ASDという障がいを持っていることがわかった。
小学生くらいまでは、人種の違いと同じように人はそれぞれ違って当然と、母が言うことをもっともだと思っていたが、思春期になり、周りのクラスメイトたちと大幅にものの見え方や考え方が違っていることに気づいた。

中学を卒業する頃、父の仕事の都合でベルギーへ引っ越すことになった。
ボクにとってはありがたい引っ越しだった。
きっと日本の高校へ進学しても、理解されるどころか浮に浮きまくり、彼女は勿論のこと友達なんか全くできずに空中浮遊していただろう。
全日本ぼっち選手権があればぶっちぎり優勝する自信がある。
ベルギーの学校では浮くことなく、ボク以上にぶっ飛んだ子もいて、皆自分の特性を活かした仕事に就きたいと夢を語っていた。
実際、今その同級生たちはそれぞれの特性を活かした仕事に就いている。

ボクも子どもの頃から志していた道に進む為、英国の大学へ進学するも「思っていたのと何か違う」という理由で急に辞めて日本に帰国し、志が消えてしまったボクは通訳ボランティアや短期のバイトをしたりあちこちふらふら彷徨った後、突然ホストになった。
周りは呆れただろう。
ボクは障がい者だけど、顔面偏差値には恵まれたせいか、女の子たちが寄ってきてくれた。だけどボクのおかしな内面が災いし、女の子達はすぐに去ってしまう。
ボクの何がダメのか、普通に恋愛をするってどういうことなのかが知りたくて、女の子の気持ちが知りたくてホストになってみた。

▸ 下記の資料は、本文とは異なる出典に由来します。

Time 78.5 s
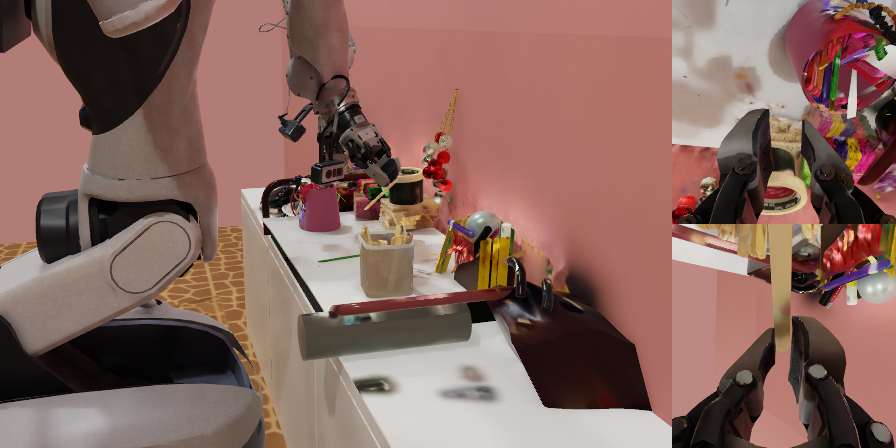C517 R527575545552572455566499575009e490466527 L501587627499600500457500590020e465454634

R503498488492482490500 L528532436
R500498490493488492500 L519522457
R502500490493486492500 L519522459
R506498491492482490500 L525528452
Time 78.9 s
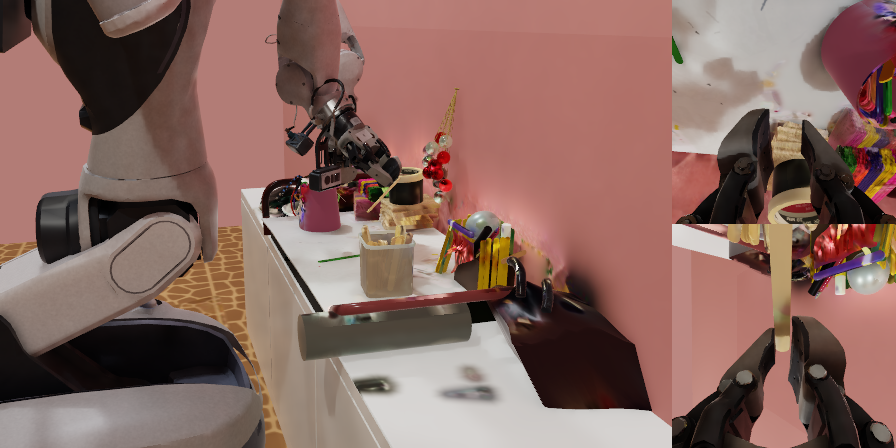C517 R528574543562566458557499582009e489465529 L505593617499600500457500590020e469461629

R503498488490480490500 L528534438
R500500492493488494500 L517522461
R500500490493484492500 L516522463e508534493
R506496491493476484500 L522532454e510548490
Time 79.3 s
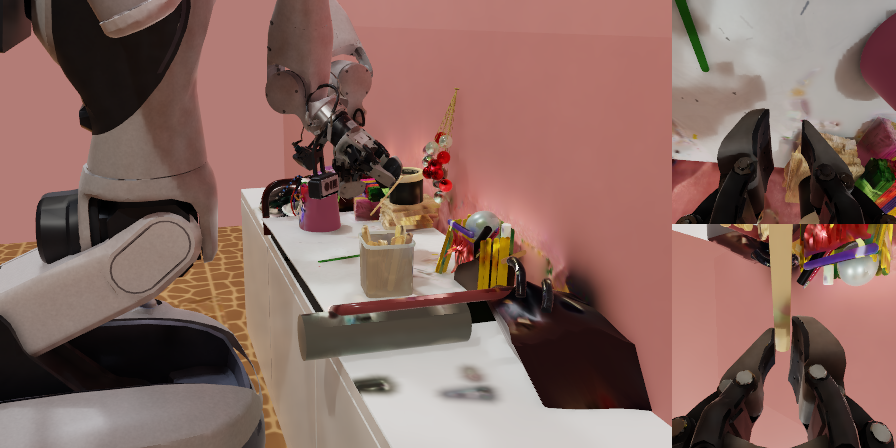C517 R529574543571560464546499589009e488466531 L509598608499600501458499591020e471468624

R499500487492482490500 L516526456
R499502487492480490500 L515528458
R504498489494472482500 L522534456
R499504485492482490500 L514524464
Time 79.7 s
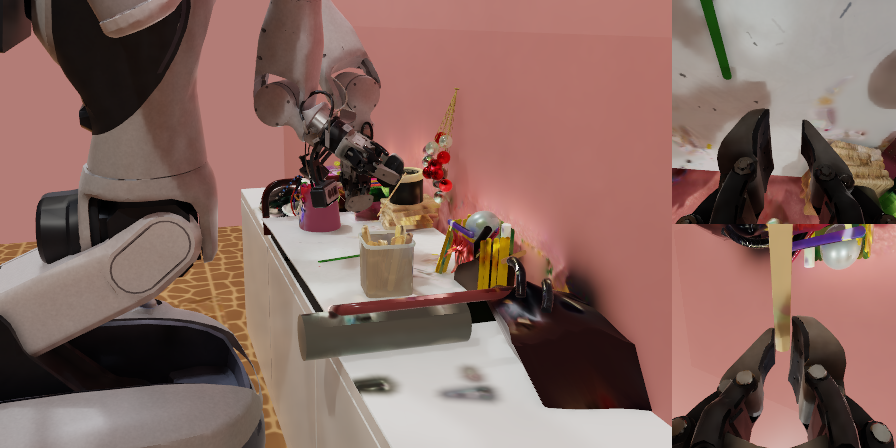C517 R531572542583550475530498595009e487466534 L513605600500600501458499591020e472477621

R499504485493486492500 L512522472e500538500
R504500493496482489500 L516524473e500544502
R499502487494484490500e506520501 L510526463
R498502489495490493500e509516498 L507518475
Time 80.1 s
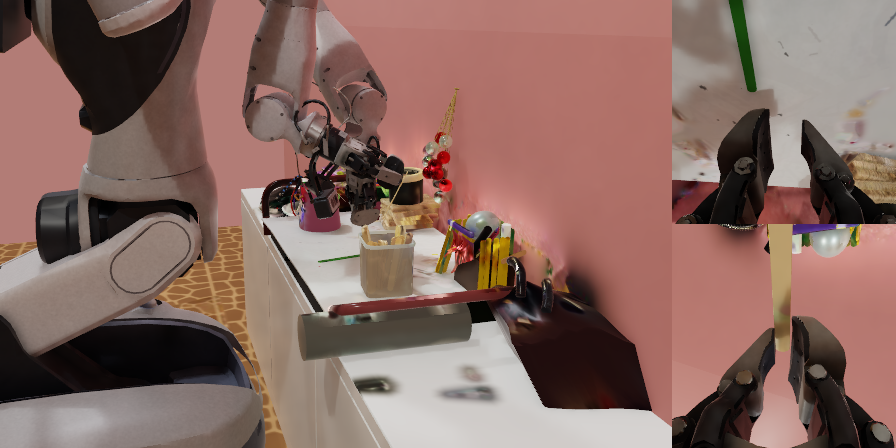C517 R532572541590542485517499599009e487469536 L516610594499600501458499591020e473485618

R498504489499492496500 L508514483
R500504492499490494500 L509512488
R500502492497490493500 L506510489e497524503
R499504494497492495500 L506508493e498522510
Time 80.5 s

仕事へ向かう途中、めちゃくちゃ好みのタイプの女の子を発見、何か困っている様子だった。
友達と待ち合わせている店がわからず迷ったらしい。
ボクはその子に話しかけ、探している店まで送ってあげた。
その時LINE交換をした。
LINE交換まではいつもスムーズなんだ。
そう、いつものことだ。
いざ二人きりでデートとなると、ものの数分でボクの異様さに気づき、ごめんなさいされてしまう。
だから好みのタイプの女の子とはいえ期待なんか全くしていなかった。

そんなある日、ブラジル人の仲間とホストの仲間が合同イベントをすることになった。ボクがブラジル人のイケメンたちと幼馴染だというと、ホスト仲間が何か面白いイベントができないかという話になった。
イベントの場を借りて、踊ったり飲んだり食べたりできるブラジル×日本親睦会のような事をやることになった。
迷っていた店まで案内してLINE交換した女の子も招待した。

イベント当日、ボクもブラジル人仲間の音楽バンドで歌うことになった。
歌い慣れてる曲だったから、特に抵抗もせず歌ったことが、ボクの運命を大きく変えた。

LINE交換した女の子が、ボクのところへ来て

「歌、上手なのね。日本語で何ていう歌なの?素敵な歌。」

と、訊ねた。

ボクは嬉しかった。

「ありがとう。日本語で、か・・・考えたこともなかったな、日本語ではね、えーと。。。『ボクが「愛」と呼ぶもの』かな。」

「私、ポルトガル語全然わからないし、ここにいる人たちのことも全然わからないけど、愛が沢山あることはわかるわ。歌詞、全部教えてくれる?」

「いいけど・・・その・・・ キミに歌詞を伝えるのは照れるんだ。何ていうか、ボクが思ってることをそのまま伝えるみたいで。」

「思ってること?ってどんなこと?益々知りたい!」

「待って、ボクのことキモいとか思わない?」

「どうして?思わないよ(笑)思ってたらあの日迷ってたお店に案内してもらわなかったし、今日だって誘われてもここに来なかったわ。」

ボクと話して数分でドン引きして逃げるタイプの女の子じゃないんだ、というより会話が続いていることに驚いた。

歌詞をボクなりの日本語に訳して伝えてみた。

今、その女の子はボクの妻になっている。